The 2012 ASX Share Ownership Survey has been released today and makes for interesting reading.
Among other findings, just 52% of Self-Managed Super Funds (SMSFs) held shares directly in a company listed on the ASX, the same as 2008 and 2010. SMSFs reported an increase in residential property at 19%, up from 11% in 2010, and commercial property at 12%, up from 10% in 2010.
The number of SMSFs holding derivatives has fallen by 50% to just 2% since 2010, while investments in unlisted managed funds appears to have stabilised at around 16-17%, after dropping from 38% in 2008.
It might be interesting to speculate on why almost half of all self-managed super funds don’t invest directly in shares.
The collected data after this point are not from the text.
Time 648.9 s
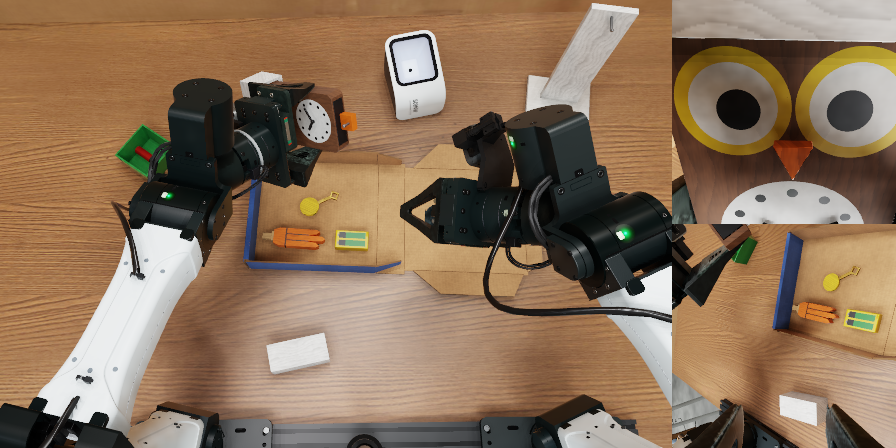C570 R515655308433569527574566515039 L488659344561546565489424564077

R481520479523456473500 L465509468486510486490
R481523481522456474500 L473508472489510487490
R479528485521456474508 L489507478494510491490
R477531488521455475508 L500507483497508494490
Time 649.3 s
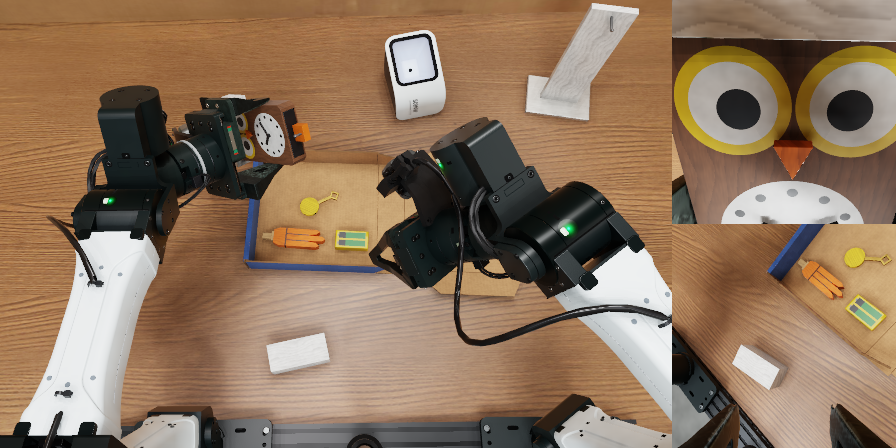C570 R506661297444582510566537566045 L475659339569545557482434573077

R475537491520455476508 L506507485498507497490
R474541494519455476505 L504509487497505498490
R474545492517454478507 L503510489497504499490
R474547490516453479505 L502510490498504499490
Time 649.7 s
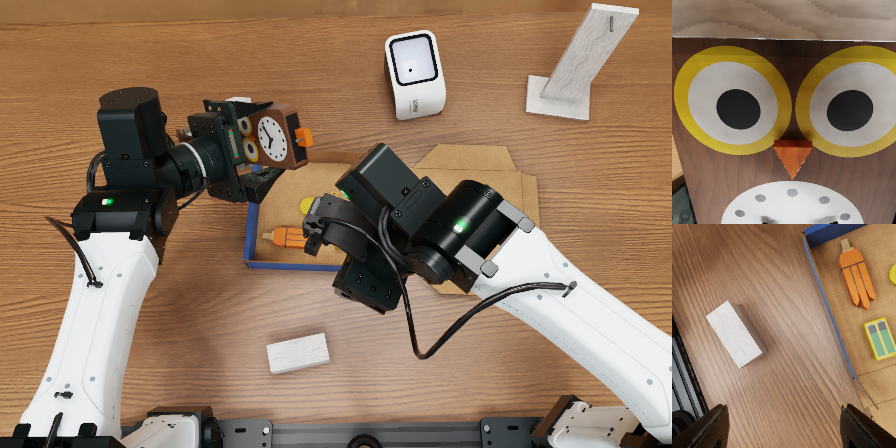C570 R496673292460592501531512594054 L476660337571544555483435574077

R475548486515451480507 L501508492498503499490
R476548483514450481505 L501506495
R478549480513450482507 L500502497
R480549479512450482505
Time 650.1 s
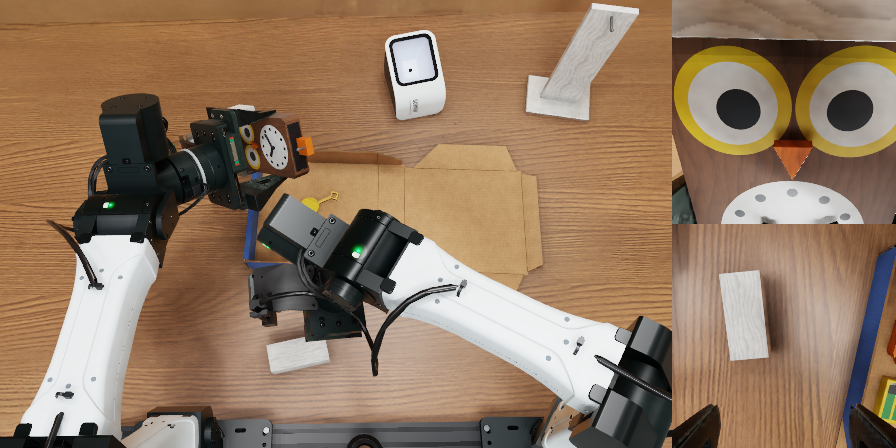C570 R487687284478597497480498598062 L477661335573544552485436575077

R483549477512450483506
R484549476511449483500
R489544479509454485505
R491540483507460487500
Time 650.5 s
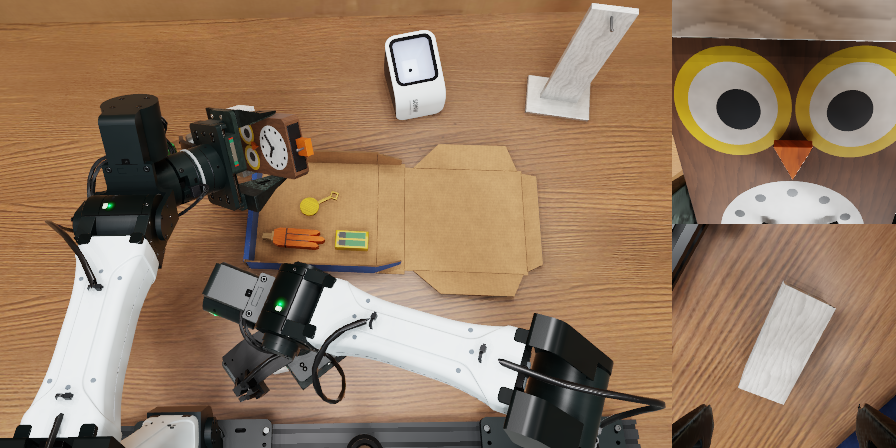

Perhaps they have chosen to invest in other assets, such as cash, unlisted fixed income securities, bonds, property and most likely unlisted managed funds.
In the case of unlisted managed funds, SMSFs will be paying two lots of fees. One to administer their SMSF, and the normal fees charged by the unlisted managed funds. It would make more sense to dissolve the SMSF and invest directly in the unlisted managed fund. Even better, redeem the unlisted managed funds and invest directly in shares, thereby avoiding the double fees, and giving the investor a greater chance of outperforming the market.
Many unlisted managed funds benchmark themselves against an index, and as a result are likely to hold the majority of the largest stocks in the index. That means holding stocks like Fortescue Metals Group (ASX: FMG) which has dropped 25% in the past 12 months, Newcrest Mining (ASX: NCM) which has lost 39% of its value and Rio Tinto (ASX: RIO), which is down 1.3%. Over the same period, the S&P / ASX 200 Index (Index: ^AXJO) (ASX: XJO) has gained 27%.
A simple index tracking exchange-traded fund (ETF) can provide similar results to the index, with much lower fees. Even better would be an investment in high quality ASX shares, with good growth potential, paying a decent dividend.